The signals G_{m} and C_{m} are both properties of cardiac muscle and vary in a fixed ratio. Thus the ratio of G_{m} to C_{m} is equal to the ratio of muscle conductivity (σ) to muscle permittivity (ε). The ratio σ/ε is the constant of proportionality. Although both σ and ε are functions of the health of the heart tissue, they are relatively constant for short periods of time.

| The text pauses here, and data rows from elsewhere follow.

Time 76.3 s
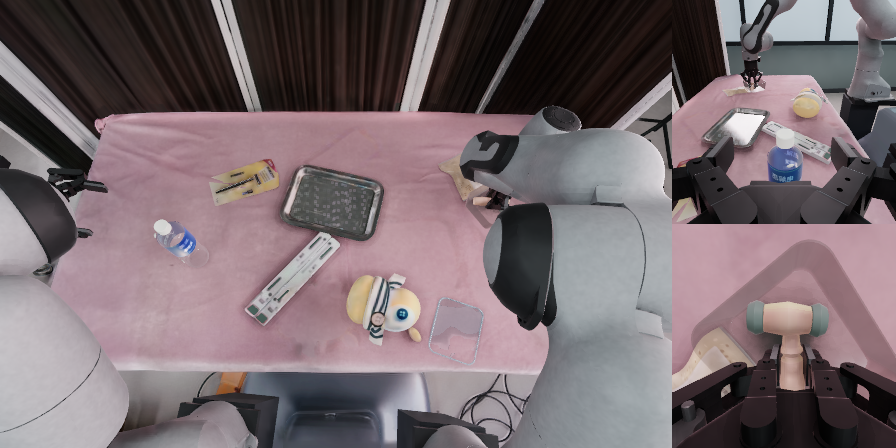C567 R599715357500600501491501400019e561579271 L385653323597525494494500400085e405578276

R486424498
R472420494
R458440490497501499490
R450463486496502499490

Using this proportionality, one can rewrite the equation for G_{m} as G_{m} = (σ/ε)C_{m}

Note that the imaginary component of Y depends only on the amount of muscle in the field of the catheter. This makes it easy to isolate by measuring the phase shift, φ, of the measured signal:

cos(φ) = (G_{b} + G_{m})/Y

sin(φ) = ωC_{m}/Y

Hence, C_{m} = Y.sin(φ)/ω

also, G_{m} = (σ/ε)C_{m}

Thus, blood conductance is determined as G_{b} = Y.cos(φ) - G_{m}

Wei's equations can be applied to this calculated blood conductance G_{b} to obtain blood volume. Unlike Baan's equation, Wei's equation takes into account the non-linear nature of the electrical field and the dynamic nature of the cardiac cycle to give a more accurate representation of the blood volume.

== Experimental results ==
Admittance technique involves the measurement of both phase angle and total conductance in the ventricle. Thus, it is possible to observe how the parallel conductance (muscle conductance) varies throughout the cardiac cycle. A plot showing both the blood and muscle contribution are shown in the figure.